MIFF presents
Do You Love Me
When
Thu 13 Aug 2026
A play-it-loud trip through 70 years of Lebanese history.
“Disorientation is part of the journey. Welcome to Lebanon.” So pronounces Do You Love Me, which jams on Lebanese collective memory in ways both joyous and harrowing. Stitching together still photos, home movies, old celluloid, TV clips, radio broadcasts and podcasts, this free-associative portrait of life in Beirut is filled with acts of humanity and inhumanity.
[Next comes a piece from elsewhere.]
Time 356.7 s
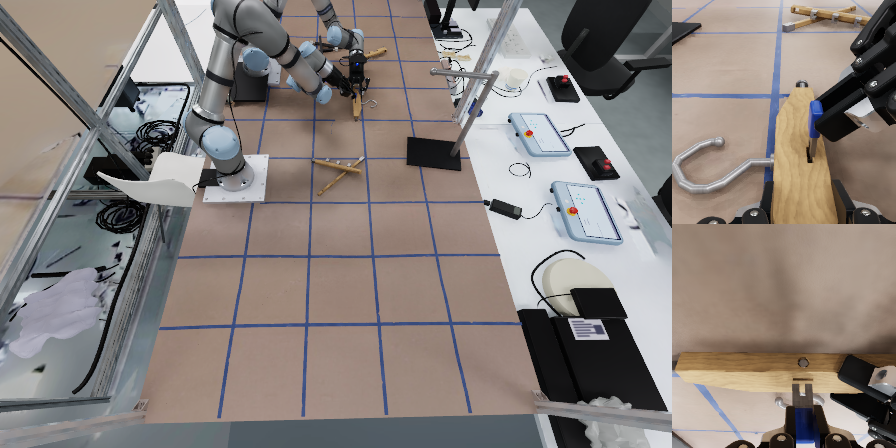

From garbage strikes to bomb strikes, news reports to pop-cultural ephemera, this wild ride through the archives is an act of resistance filled with singing and dancing.
Lebanon has no national archive, so filmmaker and interdisciplinary artist Lana Daher set out to make her own. Combing through 20,000 hours of footage drawn from across seven decades, Daher and co-writer/editor Qutaiba Barhamji – whose previous editing work has included Four Daughters, Smoke Sauna Sisterhood (both MIFF 2023) and the Oscar-nominated The Voice of Hind Rajab – forgo talking heads, voiceovers and explanatory intertitles. Instead, their exuberant supercut is shot through with energy, daring and an undeniable sense of humour.
Content: Melbourne International Film Festival
An ode to the collective courage of Lebanese people … [maintains] a remarkable rhythm that fluidly moves between calm, exuberance and disorder.